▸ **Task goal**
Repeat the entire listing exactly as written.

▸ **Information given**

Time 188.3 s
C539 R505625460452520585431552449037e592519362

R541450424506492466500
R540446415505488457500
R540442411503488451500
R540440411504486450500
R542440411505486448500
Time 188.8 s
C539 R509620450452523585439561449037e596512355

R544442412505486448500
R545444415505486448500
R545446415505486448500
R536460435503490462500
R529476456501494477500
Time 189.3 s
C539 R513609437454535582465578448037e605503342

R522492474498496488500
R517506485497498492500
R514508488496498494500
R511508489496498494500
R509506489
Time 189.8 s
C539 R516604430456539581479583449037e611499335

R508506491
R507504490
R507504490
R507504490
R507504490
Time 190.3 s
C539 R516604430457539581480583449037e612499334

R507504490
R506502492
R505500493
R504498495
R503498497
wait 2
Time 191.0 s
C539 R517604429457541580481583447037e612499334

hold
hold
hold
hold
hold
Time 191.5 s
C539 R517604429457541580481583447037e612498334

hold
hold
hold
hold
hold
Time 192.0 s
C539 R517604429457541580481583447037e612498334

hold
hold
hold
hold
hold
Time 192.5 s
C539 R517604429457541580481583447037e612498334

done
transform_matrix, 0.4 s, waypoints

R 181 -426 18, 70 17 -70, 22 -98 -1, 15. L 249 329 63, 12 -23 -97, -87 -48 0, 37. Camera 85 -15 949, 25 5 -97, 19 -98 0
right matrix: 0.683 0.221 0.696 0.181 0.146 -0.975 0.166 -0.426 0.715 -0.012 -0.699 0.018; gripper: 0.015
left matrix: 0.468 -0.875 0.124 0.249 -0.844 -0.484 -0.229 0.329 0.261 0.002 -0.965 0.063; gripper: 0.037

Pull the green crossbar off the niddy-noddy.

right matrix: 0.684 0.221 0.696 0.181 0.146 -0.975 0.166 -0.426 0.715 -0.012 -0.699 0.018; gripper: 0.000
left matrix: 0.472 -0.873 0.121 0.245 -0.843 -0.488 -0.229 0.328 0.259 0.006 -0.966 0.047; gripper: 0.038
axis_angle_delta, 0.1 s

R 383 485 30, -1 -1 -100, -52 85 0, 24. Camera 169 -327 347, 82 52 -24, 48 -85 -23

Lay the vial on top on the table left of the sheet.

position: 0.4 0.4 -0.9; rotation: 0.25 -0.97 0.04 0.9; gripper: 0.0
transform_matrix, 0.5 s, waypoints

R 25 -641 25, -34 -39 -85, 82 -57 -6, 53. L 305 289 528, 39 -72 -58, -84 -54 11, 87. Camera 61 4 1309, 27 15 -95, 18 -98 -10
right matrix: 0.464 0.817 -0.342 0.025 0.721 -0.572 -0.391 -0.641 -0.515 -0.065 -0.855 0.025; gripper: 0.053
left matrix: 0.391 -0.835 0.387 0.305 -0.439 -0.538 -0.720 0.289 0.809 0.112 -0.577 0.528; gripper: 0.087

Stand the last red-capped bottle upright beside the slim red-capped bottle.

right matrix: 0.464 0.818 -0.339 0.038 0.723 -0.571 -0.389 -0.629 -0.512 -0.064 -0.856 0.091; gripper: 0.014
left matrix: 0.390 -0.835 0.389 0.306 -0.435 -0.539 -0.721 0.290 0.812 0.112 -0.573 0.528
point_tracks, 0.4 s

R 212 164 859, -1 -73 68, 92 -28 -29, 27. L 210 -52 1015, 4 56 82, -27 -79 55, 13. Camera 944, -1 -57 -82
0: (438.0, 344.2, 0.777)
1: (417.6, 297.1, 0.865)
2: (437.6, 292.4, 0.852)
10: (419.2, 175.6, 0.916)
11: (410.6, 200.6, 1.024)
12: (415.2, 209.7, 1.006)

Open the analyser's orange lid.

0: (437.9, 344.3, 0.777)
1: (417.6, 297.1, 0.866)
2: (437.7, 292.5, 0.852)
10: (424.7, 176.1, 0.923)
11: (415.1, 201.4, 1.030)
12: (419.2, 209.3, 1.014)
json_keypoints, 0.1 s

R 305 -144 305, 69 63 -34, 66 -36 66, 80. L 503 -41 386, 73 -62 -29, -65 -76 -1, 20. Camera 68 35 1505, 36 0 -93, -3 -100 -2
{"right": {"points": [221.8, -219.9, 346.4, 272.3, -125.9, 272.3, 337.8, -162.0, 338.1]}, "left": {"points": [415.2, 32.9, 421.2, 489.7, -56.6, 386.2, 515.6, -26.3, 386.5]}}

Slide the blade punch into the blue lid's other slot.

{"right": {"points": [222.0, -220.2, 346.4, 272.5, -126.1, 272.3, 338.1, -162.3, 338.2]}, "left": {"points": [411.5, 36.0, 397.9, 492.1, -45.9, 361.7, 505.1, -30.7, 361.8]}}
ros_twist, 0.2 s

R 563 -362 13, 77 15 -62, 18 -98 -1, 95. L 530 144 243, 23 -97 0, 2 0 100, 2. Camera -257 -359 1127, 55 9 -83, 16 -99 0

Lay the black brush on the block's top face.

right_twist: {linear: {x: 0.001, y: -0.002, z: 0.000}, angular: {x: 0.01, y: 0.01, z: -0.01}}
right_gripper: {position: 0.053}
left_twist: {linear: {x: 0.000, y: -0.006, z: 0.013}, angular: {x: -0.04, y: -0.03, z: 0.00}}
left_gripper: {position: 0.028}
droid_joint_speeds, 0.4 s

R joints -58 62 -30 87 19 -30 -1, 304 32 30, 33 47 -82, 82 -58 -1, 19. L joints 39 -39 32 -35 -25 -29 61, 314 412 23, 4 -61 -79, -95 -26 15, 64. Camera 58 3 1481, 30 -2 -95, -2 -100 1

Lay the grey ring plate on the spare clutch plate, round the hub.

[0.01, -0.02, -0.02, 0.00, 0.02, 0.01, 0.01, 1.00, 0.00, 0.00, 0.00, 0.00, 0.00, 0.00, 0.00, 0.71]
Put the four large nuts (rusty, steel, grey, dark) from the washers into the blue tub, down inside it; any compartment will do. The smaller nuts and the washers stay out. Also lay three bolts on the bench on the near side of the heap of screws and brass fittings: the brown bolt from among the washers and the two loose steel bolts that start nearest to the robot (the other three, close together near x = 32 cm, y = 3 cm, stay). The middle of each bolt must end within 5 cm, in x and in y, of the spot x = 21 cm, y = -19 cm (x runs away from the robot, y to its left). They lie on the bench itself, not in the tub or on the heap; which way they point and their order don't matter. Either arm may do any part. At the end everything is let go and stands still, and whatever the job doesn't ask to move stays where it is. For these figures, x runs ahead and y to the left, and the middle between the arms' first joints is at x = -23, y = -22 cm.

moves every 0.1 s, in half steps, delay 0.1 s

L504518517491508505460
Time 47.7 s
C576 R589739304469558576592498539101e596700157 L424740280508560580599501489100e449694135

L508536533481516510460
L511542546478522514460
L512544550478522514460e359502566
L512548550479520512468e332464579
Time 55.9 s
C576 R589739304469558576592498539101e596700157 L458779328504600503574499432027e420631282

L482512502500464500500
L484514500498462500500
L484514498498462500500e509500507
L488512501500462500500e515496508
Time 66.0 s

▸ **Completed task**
Time 188.3 s
C539 R505625460452520585431552449037e592519362

R541450424506492466500
R540446415505488457500
R540442411503488451500
R540440411504486450500
R542440411505486448500
Time 188.8 s
C539 R509620450452523585439561449037e596512355

R544442412505486448500
R545444415505486448500
R545446415505486448500
R536460435503490462500
R529476456501494477500
Time 189.3 s
C539 R513609437454535582465578448037e605503342

R522492474498496488500
R517506485497498492500
R514508488496498494500
R511508489496498494500
R509506489
Time 189.8 s
C539 R516604430456539581479583449037e611499335

R508506491
R507504490
R507504490
R507504490
R507504490
Time 190.3 s
C539 R516604430457539581480583449037e612499334

R507504490
R506502492
R505500493
R504498495
R503498497
wait 2
Time 191.0 s
C539 R517604429457541580481583447037e612499334

hold
hold
hold
hold
hold
Time 191.5 s
C539 R517604429457541580481583447037e612498334

hold
hold
hold
hold
hold
Time 192.0 s
C539 R517604429457541580481583447037e612498334

hold
hold
hold
hold
hold
Time 192.5 s
C539 R517604429457541580481583447037e612498334

done
transform_matrix, 0.4 s, waypoints

R 181 -426 18, 70 17 -70, 22 -98 -1, 15. L 249 329 63, 12 -23 -97, -87 -48 0, 37. Camera 85 -15 949, 25 5 -97, 19 -98 0
right matrix: 0.683 0.221 0.696 0.181 0.146 -0.975 0.166 -0.426 0.715 -0.012 -0.699 0.018; gripper: 0.015
left matrix: 0.468 -0.875 0.124 0.249 -0.844 -0.484 -0.229 0.329 0.261 0.002 -0.965 0.063; gripper: 0.037

Pull the green crossbar off the niddy-noddy.

right matrix: 0.684 0.221 0.696 0.181 0.146 -0.975 0.166 -0.426 0.715 -0.012 -0.699 0.018; gripper: 0.000
left matrix: 0.472 -0.873 0.121 0.245 -0.843 -0.488 -0.229 0.328 0.259 0.006 -0.966 0.047; gripper: 0.038
axis_angle_delta, 0.1 s

R 383 485 30, -1 -1 -100, -52 85 0, 24. Camera 169 -327 347, 82 52 -24, 48 -85 -23

Lay the vial on top on the table left of the sheet.

position: 0.4 0.4 -0.9; rotation: 0.25 -0.97 0.04 0.9; gripper: 0.0
transform_matrix, 0.5 s, waypoints

R 25 -641 25, -34 -39 -85, 82 -57 -6, 53. L 305 289 528, 39 -72 -58, -84 -54 11, 87. Camera 61 4 1309, 27 15 -95, 18 -98 -10
right matrix: 0.464 0.817 -0.342 0.025 0.721 -0.572 -0.391 -0.641 -0.515 -0.065 -0.855 0.025; gripper: 0.053
left matrix: 0.391 -0.835 0.387 0.305 -0.439 -0.538 -0.720 0.289 0.809 0.112 -0.577 0.528; gripper: 0.087

Stand the last red-capped bottle upright beside the slim red-capped bottle.

right matrix: 0.464 0.818 -0.339 0.038 0.723 -0.571 -0.389 -0.629 -0.512 -0.064 -0.856 0.091; gripper: 0.014
left matrix: 0.390 -0.835 0.389 0.306 -0.435 -0.539 -0.721 0.290 0.812 0.112 -0.573 0.528
point_tracks, 0.4 s

R 212 164 859, -1 -73 68, 92 -28 -29, 27. L 210 -52 1015, 4 56 82, -27 -79 55, 13. Camera 944, -1 -57 -82
0: (438.0, 344.2, 0.777)
1: (417.6, 297.1, 0.865)
2: (437.6, 292.4, 0.852)
10: (419.2, 175.6, 0.916)
11: (410.6, 200.6, 1.024)
12: (415.2, 209.7, 1.006)

Open the analyser's orange lid.

0: (437.9, 344.3, 0.777)
1: (417.6, 297.1, 0.866)
2: (437.7, 292.5, 0.852)
10: (424.7, 176.1, 0.923)
11: (415.1, 201.4, 1.030)
12: (419.2, 209.3, 1.014)
json_keypoints, 0.1 s

R 305 -144 305, 69 63 -34, 66 -36 66, 80. L 503 -41 386, 73 -62 -29, -65 -76 -1, 20. Camera 68 35 1505, 36 0 -93, -3 -100 -2
{"right": {"points": [221.8, -219.9, 346.4, 272.3, -125.9, 272.3, 337.8, -162.0, 338.1]}, "left": {"points": [415.2, 32.9, 421.2, 489.7, -56.6, 386.2, 515.6, -26.3, 386.5]}}

Slide the blade punch into the blue lid's other slot.

{"right": {"points": [222.0, -220.2, 346.4, 272.5, -126.1, 272.3, 338.1, -162.3, 338.2]}, "left": {"points": [411.5, 36.0, 397.9, 492.1, -45.9, 361.7, 505.1, -30.7, 361.8]}}
ros_twist, 0.2 s

R 563 -362 13, 77 15 -62, 18 -98 -1, 95. L 530 144 243, 23 -97 0, 2 0 100, 2. Camera -257 -359 1127, 55 9 -83, 16 -99 0

Lay the black brush on the block's top face.

right_twist: {linear: {x: 0.001, y: -0.002, z: 0.000}, angular: {x: 0.01, y: 0.01, z: -0.01}}
right_gripper: {position: 0.053}
left_twist: {linear: {x: 0.000, y: -0.006, z: 0.013}, angular: {x: -0.04, y: -0.03, z: 0.00}}
left_gripper: {position: 0.028}
droid_joint_speeds, 0.4 s

R joints -58 62 -30 87 19 -30 -1, 304 32 30, 33 47 -82, 82 -58 -1, 19. L joints 39 -39 32 -35 -25 -29 61, 314 412 23, 4 -61 -79, -95 -26 15, 64. Camera 58 3 1481, 30 -2 -95, -2 -100 1

Lay the grey ring plate on the spare clutch plate, round the hub.

[0.01, -0.02, -0.02, 0.00, 0.02, 0.01, 0.01, 1.00, 0.00, 0.00, 0.00, 0.00, 0.00, 0.00, 0.00, 0.71]
Put the four large nuts (rusty, steel, grey, dark) from the washers into the blue tub, down inside it; any compartment will do. The smaller nuts and the washers stay out. Also lay three bolts on the bench on the near side of the heap of screws and brass fittings: the brown bolt from among the washers and the two loose steel bolts that start nearest to the robot (the other three, close together near x = 32 cm, y = 3 cm, stay). The middle of each bolt must end within 5 cm, in x and in y, of the spot x = 21 cm, y = -19 cm (x runs away from the robot, y to its left). They lie on the bench itself, not in the tub or on the heap; which way they point and their order don't matter. Either arm may do any part. At the end everything is let go and stands still, and whatever the job doesn't ask to move stays where it is. For these figures, x runs ahead and y to the left, and the middle between the arms' first joints is at x = -23, y = -22 cm.

moves every 0.1 s, in half steps, delay 0.1 s

L504518517491508505460
Time 47.7 s
C576 R589739304469558576592498539101e596700157 L424740280508560580599501489100e449694135

L508536533481516510460
L511542546478522514460
L512544550478522514460e359502566
L512548550479520512468e332464579
Time 55.9 s
C576 R589739304469558576592498539101e596700157 L458779328504600503574499432027e420631282

L482512502500464500500
L484514500498462500500
L484514498498462500500e509500507
L488512501500462500500e515496508
Time 66.0 s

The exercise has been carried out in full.